In conversation Bijon Pani, Chief Investment Officer, NJ Asset Management (P) Ltd
"Momentum Factor Premiums Are Behavioural In Nature"
What is your outlook on the Indian equity markets over the long term?
The Indian equity markets have always rewarded investors who have the patience and give investments time to work in the market. We are a fast growing economy with a well-regulated equity market and this combination has translated into wealth creation through publicly listed firms. In addition, we believe that a factor-based investment approach has the potential of outperforming the benchmark over the long term as well. Our research suggests that a factor-based approach would have delivered superior risk-adjusted returns in the past and we expect that to continue in the future.
Can you highlight the strategy behind factor investing? How does the consistency of factors relate to the world of investing?
Factor investing involves taking exposure to risk-adjusted return premiums that can be harvested over the medium to long term. The most commonly used factors are value, quality, momentum, low volatility and size. These premiums exist due to either strong economic rationale or behavioural anomalies. The value factor is an example of the former and involves buying stocks for cheaper than their intrinsic value and making a return when these stocks appreciate. Momentum factor premiums are behavioural in nature and signify the persistence of stocks with strong price momentum in upward or downward trend. Even though factor premiums can deliver high riskadjusted returns, they are susceptible to cyclicality in their returns in the short term due to various reasons.
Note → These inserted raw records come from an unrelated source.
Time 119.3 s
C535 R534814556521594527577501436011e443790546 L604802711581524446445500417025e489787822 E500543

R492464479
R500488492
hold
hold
Value stocks may not do as good as growth stocks when the economy is booming and rates are very low with easy credit availability as was the case in the recent past. Factor premiums also tend to have low or negative correlation to each other. So, combining two or more factors in a multi-factor approach provides a smoother risk-adjusted performance through the benefit of diversification. Using global data, many factors have been back-tested over a 100-year period to show the persistence of these premiums over various business cycles and macro events. This consistency gives investors extra comfort as they know that the strategy works over the long term and is a powerful risk-adjusted concept for wealth creation.
Quant funds are ideal for which type of investors? What are the key benefits investors can derive from investing in quant funds?
Quant funds can refer to funds following a variety of strategies using mathematical models. If we look at only the quantitative rule-based factor funds, globally they have been successful for both institutional and retail investors and form a sizable portion of the asset allocation. The key benefit of a rule-based approach is that the emotional bias is eliminated and the strategy can be back-tested over a long period of history. This gives us good insight into how the rules would have performed over various market cycles given there is no inherent bias in picking stocks based on emotional reaction to that moment and given that all the stocks are picked using set parameters. Rule-based funds have proven to generate high risk-adjusted returns and help in the long-term continuous wealth creation for an investor.
Can you shed some light on the significance of following a momentum approach in factor investing?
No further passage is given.